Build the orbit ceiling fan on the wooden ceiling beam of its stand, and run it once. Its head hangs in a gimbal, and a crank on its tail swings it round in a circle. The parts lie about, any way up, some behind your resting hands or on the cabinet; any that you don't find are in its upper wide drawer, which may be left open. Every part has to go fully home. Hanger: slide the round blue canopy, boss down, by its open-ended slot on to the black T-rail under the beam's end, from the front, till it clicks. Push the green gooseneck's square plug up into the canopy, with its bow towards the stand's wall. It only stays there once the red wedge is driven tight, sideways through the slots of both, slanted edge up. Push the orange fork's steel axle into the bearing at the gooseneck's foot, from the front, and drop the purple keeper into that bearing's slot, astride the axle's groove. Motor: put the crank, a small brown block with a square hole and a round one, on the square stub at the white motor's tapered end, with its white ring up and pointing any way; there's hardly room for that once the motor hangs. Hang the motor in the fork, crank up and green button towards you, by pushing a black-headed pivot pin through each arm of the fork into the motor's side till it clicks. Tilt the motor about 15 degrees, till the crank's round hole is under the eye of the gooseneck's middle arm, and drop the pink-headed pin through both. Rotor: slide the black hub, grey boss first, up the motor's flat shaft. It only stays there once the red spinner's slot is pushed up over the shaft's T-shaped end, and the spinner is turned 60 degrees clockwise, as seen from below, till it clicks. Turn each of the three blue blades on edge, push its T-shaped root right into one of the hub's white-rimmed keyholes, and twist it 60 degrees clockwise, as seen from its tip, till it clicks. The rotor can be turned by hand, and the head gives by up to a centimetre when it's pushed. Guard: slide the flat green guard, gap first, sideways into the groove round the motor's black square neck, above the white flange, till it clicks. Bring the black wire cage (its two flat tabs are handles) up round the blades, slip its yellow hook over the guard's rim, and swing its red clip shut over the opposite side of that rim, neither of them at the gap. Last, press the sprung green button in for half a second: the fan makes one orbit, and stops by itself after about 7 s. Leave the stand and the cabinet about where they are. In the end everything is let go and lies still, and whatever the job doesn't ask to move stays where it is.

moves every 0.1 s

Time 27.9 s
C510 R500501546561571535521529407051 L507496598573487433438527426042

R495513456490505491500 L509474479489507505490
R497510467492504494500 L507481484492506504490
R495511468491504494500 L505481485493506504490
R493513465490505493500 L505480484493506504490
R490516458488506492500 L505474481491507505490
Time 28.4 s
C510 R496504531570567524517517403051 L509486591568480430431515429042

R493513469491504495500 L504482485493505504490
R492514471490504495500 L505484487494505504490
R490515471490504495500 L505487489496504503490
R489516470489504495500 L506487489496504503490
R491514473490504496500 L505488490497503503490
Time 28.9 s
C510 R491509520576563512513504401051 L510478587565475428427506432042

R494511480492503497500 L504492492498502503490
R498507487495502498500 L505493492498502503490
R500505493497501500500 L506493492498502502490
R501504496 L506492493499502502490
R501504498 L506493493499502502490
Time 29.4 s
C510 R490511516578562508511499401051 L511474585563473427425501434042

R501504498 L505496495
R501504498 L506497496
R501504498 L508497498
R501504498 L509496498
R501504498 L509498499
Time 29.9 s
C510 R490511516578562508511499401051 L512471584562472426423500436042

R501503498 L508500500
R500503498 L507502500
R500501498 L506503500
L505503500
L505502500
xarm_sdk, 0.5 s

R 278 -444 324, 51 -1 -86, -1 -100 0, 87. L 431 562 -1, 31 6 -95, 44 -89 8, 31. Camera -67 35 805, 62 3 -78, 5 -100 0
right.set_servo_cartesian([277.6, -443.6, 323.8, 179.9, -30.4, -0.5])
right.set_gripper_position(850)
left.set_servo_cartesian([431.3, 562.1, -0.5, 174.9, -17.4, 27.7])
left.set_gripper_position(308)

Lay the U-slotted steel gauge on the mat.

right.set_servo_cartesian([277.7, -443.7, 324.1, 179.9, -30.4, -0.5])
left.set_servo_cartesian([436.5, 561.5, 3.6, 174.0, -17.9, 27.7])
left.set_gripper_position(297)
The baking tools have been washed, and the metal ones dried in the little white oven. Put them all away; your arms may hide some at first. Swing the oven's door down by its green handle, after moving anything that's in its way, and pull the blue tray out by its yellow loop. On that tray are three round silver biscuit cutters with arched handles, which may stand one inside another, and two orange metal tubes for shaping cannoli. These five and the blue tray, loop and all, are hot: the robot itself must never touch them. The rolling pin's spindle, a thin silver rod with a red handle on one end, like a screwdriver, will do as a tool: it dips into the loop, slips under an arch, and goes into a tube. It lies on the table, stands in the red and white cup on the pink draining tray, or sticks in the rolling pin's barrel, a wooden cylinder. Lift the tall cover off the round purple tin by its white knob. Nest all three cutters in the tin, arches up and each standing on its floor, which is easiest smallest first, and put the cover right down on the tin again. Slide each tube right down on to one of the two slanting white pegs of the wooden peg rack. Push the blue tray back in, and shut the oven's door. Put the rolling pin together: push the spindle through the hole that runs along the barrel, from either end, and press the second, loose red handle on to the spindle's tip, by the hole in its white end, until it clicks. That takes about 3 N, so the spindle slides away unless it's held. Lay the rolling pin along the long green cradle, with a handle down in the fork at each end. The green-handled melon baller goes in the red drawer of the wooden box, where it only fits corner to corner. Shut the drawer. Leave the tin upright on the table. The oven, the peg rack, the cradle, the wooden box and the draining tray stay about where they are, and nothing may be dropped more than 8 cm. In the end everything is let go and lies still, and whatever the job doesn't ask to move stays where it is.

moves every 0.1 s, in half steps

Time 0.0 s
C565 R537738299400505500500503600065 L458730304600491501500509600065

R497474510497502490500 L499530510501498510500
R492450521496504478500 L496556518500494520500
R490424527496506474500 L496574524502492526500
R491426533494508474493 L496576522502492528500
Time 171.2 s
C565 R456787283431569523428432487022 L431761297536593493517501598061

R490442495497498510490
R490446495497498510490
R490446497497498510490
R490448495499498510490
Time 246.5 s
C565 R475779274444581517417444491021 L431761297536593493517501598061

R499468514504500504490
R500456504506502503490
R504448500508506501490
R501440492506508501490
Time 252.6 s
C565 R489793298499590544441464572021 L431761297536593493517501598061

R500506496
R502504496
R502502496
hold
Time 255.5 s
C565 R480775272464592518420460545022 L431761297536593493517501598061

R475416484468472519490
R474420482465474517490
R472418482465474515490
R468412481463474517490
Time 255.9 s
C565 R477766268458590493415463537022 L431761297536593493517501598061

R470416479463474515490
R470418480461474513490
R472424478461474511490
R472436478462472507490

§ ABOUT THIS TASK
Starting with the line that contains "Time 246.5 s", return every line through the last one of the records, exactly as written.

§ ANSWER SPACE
Time 246.5 s
C565 R475779274444581517417444491021 L431761297536593493517501598061

R499468514504500504490
R500456504506502503490
R504448500508506501490
R501440492506508501490
Time 252.6 s
C565 R489793298499590544441464572021 L431761297536593493517501598061

R500506496
R502504496
R502502496
hold
Time 255.5 s
C565 R480775272464592518420460545022 L431761297536593493517501598061

R475416484468472519490
R474420482465474517490
R472418482465474515490
R468412481463474517490
Time 255.9 s
C565 R477766268458590493415463537022 L431761297536593493517501598061

R470416479463474515490
R470418480461474513490
R472424478461474511490
R472436478462472507490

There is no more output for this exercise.